U.S. District Judge Timothy L. Brooks presided over the plea hearing, in which Amanda Dawn Rains, 39, waived grand jury charge and pleaded guilty to a criminal investigation accusing her of conspiracy to violate five different federal laws. According to court documents, Rains, who in 2013 was hired as the billing manager of an unidentified Rogers company, was involved in a fraud scheme that spanned from 2011 to 2017 and defrauded compensation insurers federal and private workplace accidents.

Court documents allege that the basic premise of the program was that individuals associated with the Rogers company recruited doctors to distribute pain creams and patches to their patients by offering them workers compensation by offering them a share of profits collected from successfully billing insurers, typically 50 percent. One of those doctors was Robert Dale Bernauer, Sr., who ran a clinic in Lake Charles, La. Bernauer pleaded guilty to his role in the same plot on July 30, 2021.

After signing contracts with doctors, the company supplied them with pain creams and patches, and acted as a billing agent for the doctors, handling all paperwork and submitting claims allegedly fraudulent at the US Department of Labor, the Workers’ Compensation Bureau. Programs, which cover all federal employees, as well as private insurers. The company billed insurers 15 to 20 times the actual cost of the drugs, then paid the doctors kickbacks on the amounts collected.

According to court documents, Rains’ role in the conspiracy included: managing the Rogers company billing system and electronically submitting alleged fraudulent claims to the Department of Labor and private insurers; maintaining a “do not exempt” list of insurers who have refused to pay the company’s claims; advise doctors and clinics on how to respond to insurance companies that question the charges; ship company medications to doctors and clinics; prepare presentations used by company sales representatives to recruit doctors who falsely claimed the trade deal did not violate anti-kickback laws; and continue to ship drugs to Bernauer and bill insurers for his prescriptions knowing that he did not have the Louisiana license required to dispense drugs.

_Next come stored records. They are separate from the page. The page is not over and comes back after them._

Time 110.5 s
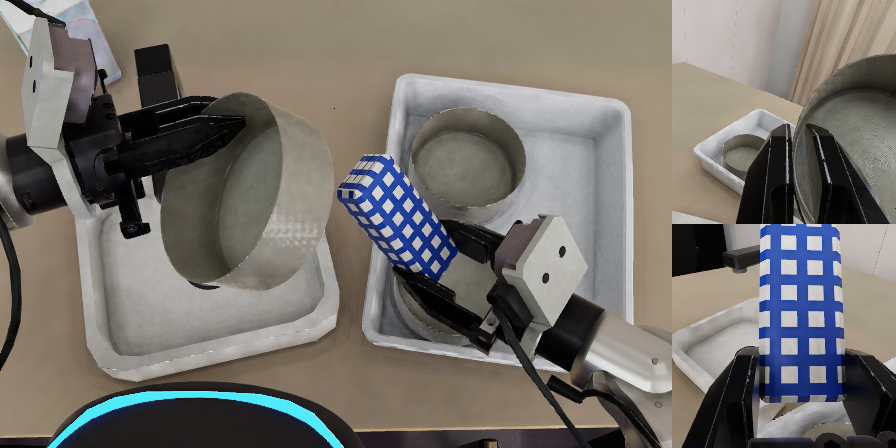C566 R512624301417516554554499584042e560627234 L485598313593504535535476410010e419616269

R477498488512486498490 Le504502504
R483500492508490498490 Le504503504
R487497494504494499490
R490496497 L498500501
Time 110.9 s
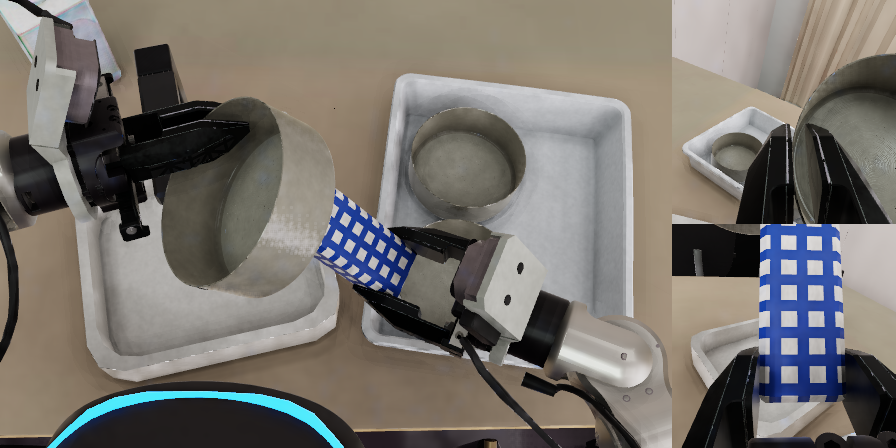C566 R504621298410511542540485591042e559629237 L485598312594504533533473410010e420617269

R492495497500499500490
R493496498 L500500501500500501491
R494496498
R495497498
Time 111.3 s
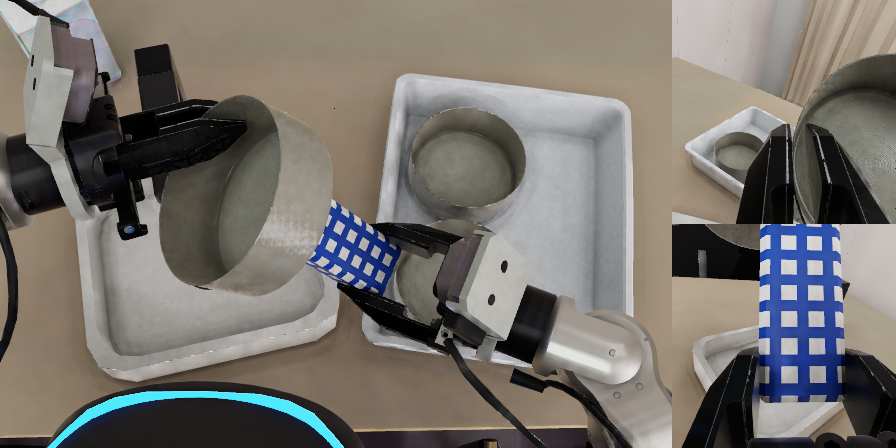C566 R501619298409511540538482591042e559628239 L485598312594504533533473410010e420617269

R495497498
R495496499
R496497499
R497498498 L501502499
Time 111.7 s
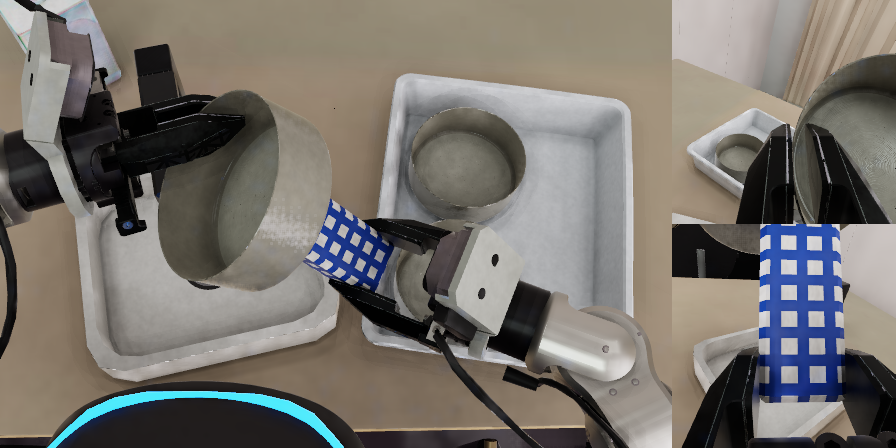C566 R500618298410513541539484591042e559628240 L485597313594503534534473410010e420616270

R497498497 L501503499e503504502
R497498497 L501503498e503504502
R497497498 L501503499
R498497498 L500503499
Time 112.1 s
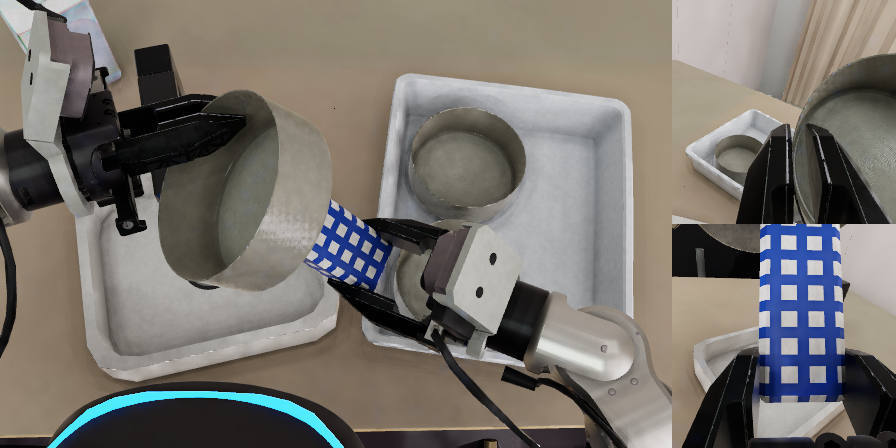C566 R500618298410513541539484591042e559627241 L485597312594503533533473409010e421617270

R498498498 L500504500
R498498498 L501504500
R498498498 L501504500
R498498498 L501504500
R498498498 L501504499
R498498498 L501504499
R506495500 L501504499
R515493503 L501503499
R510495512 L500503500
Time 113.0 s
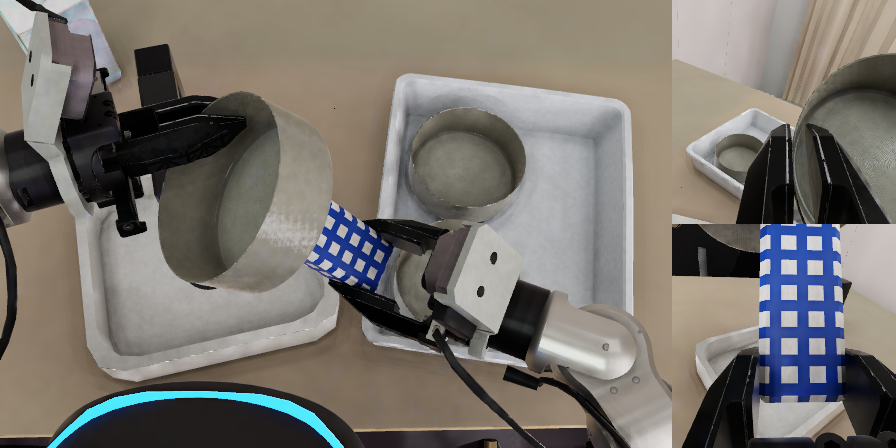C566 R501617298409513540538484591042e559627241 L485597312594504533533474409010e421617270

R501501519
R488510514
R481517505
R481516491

In his plea deal, Rains promises to pay restitution to the Ministry of Labor and other insurers who are victims of the conspiracy, in amounts to be determined. The indictment document for his case alleges the total losses include more than $ 3.9 million paid by the Ministry of Labor and amounts paid by private insurers that have yet to be calculated, but include nearly $ 2 million payments related to medicines dispensed by Bernauer alone.

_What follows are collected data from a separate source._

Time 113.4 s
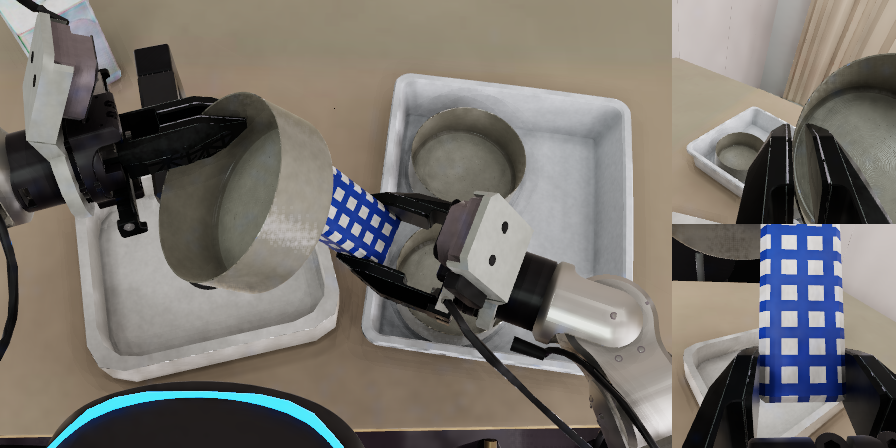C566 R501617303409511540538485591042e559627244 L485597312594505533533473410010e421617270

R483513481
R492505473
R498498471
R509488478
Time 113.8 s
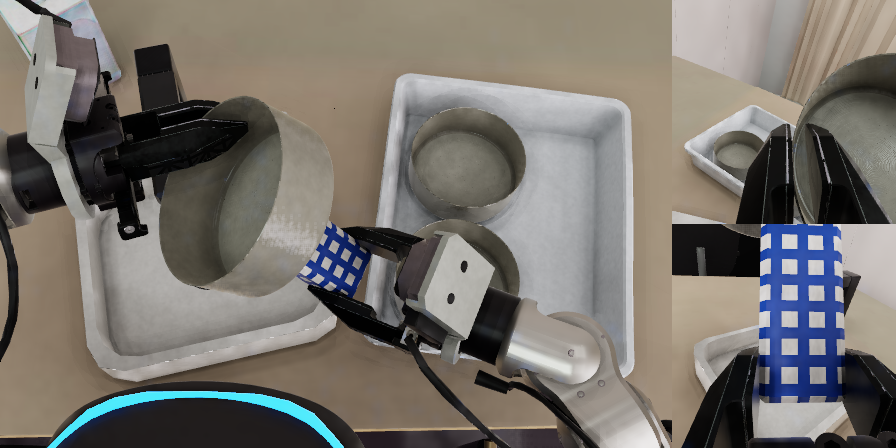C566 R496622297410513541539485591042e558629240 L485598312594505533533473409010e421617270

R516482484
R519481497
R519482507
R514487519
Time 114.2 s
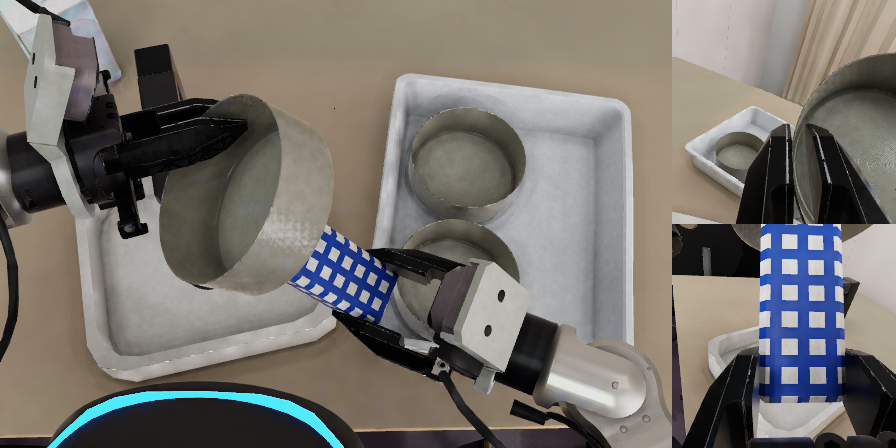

According to court documents in the related case, Bernauer has already paid $ 664,176.30 in restitution to the Ministry of Labor and $ 361,096.70 to the court registry, to go to other victims of the fraud, for a total of of $ 1,025,273 in compensation paid to date.

Following her guilty plea to the single count of conspiracy, Rains can be sentenced to up to five years in prison. The court will determine his sentence at a later date, after considering a pre-sentence investigative report prepared by the US Probation Office and taking into account US sentencing guidelines and other statutory factors.

Acting US attorney David Clay Fowlkes of the Western District of Arkansas made the announcement.

The case was investigated by the Ministry of Defense, the Defense Criminal Investigation Service, the Office of the Inspector General of the Ministry of Labor, the Office of the Inspector General of the Ministry of Veterans Affairs, the Office of the Inspector General of the United States Postal Services, with assistance from the Internal Revenue. Service-Criminal Investigation, Louisiana Department of Justice, Louisiana State Board of Forensic Pathologists, and Louisiana Board of Pharmacy.

Deputy US prosecutors Steven Mohlhenrich and Hunter Bridges continued the case for the United States.